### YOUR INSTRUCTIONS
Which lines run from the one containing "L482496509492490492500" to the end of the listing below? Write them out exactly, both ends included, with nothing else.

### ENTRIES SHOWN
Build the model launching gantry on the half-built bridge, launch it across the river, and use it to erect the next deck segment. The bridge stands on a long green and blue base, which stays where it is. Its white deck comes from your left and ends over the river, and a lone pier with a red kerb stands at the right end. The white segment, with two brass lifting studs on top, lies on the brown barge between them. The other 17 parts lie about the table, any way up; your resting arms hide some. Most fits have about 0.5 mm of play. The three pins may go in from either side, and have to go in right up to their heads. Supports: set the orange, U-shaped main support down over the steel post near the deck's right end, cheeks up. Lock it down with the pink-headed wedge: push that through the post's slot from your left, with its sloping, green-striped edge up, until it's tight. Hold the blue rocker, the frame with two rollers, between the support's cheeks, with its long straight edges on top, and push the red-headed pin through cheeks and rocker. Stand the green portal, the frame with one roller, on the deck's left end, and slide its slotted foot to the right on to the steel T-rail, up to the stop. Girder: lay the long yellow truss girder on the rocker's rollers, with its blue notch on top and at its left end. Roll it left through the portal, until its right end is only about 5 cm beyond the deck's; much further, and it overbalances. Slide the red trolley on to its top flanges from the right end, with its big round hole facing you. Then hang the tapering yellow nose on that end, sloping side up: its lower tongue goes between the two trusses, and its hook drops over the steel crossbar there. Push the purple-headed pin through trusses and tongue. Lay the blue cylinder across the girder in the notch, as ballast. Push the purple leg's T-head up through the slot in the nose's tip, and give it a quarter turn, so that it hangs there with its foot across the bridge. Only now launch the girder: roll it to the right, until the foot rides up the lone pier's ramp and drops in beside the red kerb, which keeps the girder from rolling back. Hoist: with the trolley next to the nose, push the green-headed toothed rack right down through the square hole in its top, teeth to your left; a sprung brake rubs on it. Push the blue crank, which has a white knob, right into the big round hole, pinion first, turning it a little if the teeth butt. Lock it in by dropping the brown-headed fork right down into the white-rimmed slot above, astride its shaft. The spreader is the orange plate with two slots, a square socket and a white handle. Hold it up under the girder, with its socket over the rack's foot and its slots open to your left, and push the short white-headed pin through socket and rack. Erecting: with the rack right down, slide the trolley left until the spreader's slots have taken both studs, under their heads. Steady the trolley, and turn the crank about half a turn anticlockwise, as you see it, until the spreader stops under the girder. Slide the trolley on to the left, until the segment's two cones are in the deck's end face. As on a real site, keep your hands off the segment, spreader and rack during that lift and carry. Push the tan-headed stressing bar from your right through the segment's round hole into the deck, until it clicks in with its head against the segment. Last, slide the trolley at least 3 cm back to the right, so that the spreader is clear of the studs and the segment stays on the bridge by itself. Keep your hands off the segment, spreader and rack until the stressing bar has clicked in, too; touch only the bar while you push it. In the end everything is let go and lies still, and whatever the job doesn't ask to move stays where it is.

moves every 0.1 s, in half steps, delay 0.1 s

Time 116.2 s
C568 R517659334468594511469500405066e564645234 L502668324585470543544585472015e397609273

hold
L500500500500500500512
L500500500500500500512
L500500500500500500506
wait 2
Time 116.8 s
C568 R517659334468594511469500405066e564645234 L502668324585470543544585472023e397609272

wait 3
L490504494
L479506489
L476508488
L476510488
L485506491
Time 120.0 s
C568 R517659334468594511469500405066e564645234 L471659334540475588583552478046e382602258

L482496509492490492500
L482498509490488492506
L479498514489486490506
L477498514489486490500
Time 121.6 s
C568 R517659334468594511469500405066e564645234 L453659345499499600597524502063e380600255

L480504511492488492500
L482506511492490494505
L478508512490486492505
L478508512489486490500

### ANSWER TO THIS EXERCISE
L482496509492490492500
L482498509490488492506
L479498514489486490506
L477498514489486490500
Time 121.6 s
C568 R517659334468594511469500405066e564645234 L453659345499499600597524502063e380600255

L480504511492488492500
L482506511492490494505
L478508512490486492505
L478508512489486490500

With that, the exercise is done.